Listing users using the psql tool

First, connect to the PostgreSQL database server using the postgres user:

psql -U postgres

It will prompt you for a password:

Password:

Once you enter the password for the postgres user, you will see the following PostgreSQL command prompt:

postgres=#

Second, use the \du to list all user accounts (or roles) in the current PostgreSQL database server:

\du

If you want to show more information, you can use the \du+ command:

postgres=#\du+

The \du+ command adds column called description.

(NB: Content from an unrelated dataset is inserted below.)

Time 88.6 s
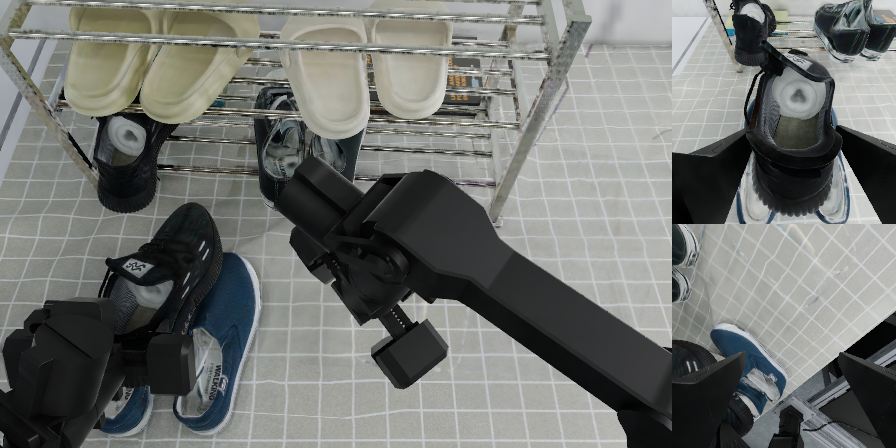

Listing users using SQL statement

The following statement returns all users in the current database server by querying data from the pg_catalog.pg_user catalog:

SELECT usename AS role_name,
  CASE
     WHEN usesuper AND usecreatedb THEN
	   CAST('superuser, create database' AS pg_catalog.text)
     WHEN usesuper THEN
	    CAST('superuser' AS pg_catalog.text)
     WHEN usecreatedb THEN
	    CAST('create database' AS pg_catalog.text)
     ELSE
	    CAST('' AS pg_catalog.text)
  END role_attributes
FROM pg_catalog.pg_user
ORDER BY role_name desc;

Summary

  • Use \du or \du+ psql command to list all users in the current database server.
  • Use the SELECT statement to query the user information from the pg_catalog.pg_user catalog.